|Circle of poison - Pesticides and People in a Hungry World (Food First, 1981)|
PESTICIDE POLLUTION does not respect national borders. As one of the world's largest food importers, we in the United States are not escaping hazardous chemicals simply by banning them at home. (See Table Two.)
Approximately IO percent of our imported food contains illegal levels of pesticides, according to the U.S. Food and Drug Administration (FDA). But that IO percent is deceptive. The FDA's most commonly used analytical method does not even check for 70 percent of the almost 900 food tolerances for cancer-causing pesticides. (A tolerance is the amount of a pesticide allowed in any particular food produce.)
In addition, the FDA frequently finds mysterious, unknown chemicals in imported foods. Government investigators believe that some of these fugitive chemicals come from the millions of pounds of "unregistered" pesticides the EPA allows U.S. manufacturers to export without divulging any information about their chemical makeup or their effects on people or the environment.
Knowing how little we know, we suspect these statistics from the General Accounting Office represent only the tip of the iceberg:
· Over 15 percent of the beans and 13 percent of the peppers imported from Mexico, during one recent period, were found to violate FDA pesticide residue standards.
· Nearly half the imported green coffee beans contain levels (from traces to illegal residues) of pesticides that are banned in the United States. (See Table Three.)

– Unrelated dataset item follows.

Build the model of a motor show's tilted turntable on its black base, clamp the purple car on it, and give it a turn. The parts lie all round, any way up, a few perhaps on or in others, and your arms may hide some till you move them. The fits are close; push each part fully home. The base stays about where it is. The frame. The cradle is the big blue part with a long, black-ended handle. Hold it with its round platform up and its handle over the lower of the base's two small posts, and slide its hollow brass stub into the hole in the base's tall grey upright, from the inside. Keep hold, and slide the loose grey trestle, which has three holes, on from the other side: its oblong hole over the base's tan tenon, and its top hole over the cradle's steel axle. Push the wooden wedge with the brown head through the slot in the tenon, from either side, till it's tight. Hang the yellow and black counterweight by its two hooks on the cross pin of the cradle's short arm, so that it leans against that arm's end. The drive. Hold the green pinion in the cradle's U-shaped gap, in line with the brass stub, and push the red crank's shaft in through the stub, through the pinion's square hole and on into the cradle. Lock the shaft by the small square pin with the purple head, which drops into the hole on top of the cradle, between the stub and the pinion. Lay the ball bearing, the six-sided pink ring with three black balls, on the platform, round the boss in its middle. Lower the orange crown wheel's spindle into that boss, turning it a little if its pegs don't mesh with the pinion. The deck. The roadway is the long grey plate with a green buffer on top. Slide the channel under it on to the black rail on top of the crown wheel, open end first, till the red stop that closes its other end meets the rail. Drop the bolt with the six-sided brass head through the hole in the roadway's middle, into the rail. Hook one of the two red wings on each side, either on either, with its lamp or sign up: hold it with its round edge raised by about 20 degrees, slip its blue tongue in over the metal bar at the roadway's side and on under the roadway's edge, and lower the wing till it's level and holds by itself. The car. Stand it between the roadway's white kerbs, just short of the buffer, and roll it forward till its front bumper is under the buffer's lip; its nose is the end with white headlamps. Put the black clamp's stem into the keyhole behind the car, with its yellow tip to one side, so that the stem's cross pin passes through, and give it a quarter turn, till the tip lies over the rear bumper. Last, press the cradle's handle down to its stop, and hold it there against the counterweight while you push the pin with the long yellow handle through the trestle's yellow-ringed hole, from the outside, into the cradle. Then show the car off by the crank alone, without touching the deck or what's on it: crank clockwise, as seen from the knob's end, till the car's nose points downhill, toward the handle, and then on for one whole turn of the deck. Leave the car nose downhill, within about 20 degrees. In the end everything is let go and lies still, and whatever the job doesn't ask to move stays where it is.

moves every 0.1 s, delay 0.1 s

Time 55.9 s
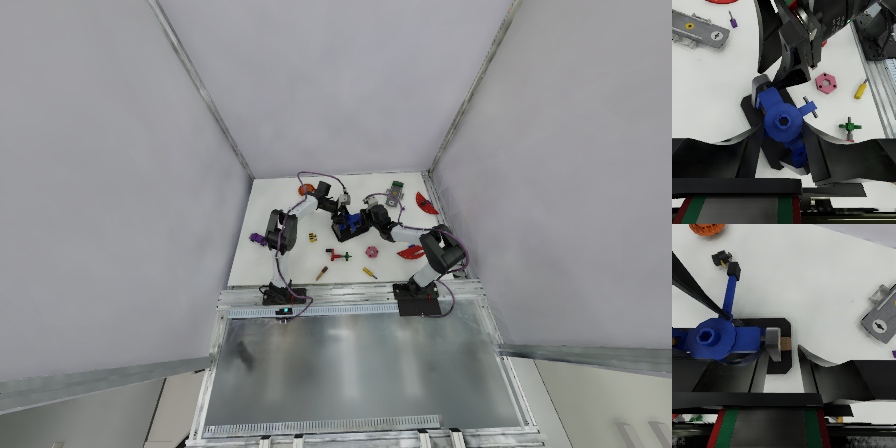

· Freshly cut flowers flown in from Colombia caused a rash of organophosphate poisonings among American florists.
· Imported beef from Central America often contains pesticide contamination. The GAO has estimated that 14 percent of all U.S. meat is now contaminated with illegal residues, and imports make a significant contribution to that total.
The pesticide residue problem has escalated to such a level that all beef imports from Mexico, El Salvador, and Guatemala have been halted by the USDA. Agricultural practices in those countries, including heavy pesticide use on crops next to cattle-grazing land, have backfired on ranchers raising beef for the U.S. market.
Despite the widespread contamination of imported food, FDA inspectors rarely seize shipments or refuse them entry. Instead, a small sample is removed for analysis while the rest of the shipment proceeds to the marketplace . . . and the consumer. The rationale is that perishable food would spoil if held until the test results were known. But by the time the test results are available - showing dieldrin or parathion or DDT residues - the food has already found its way into our stomachs. Recalls are difficult..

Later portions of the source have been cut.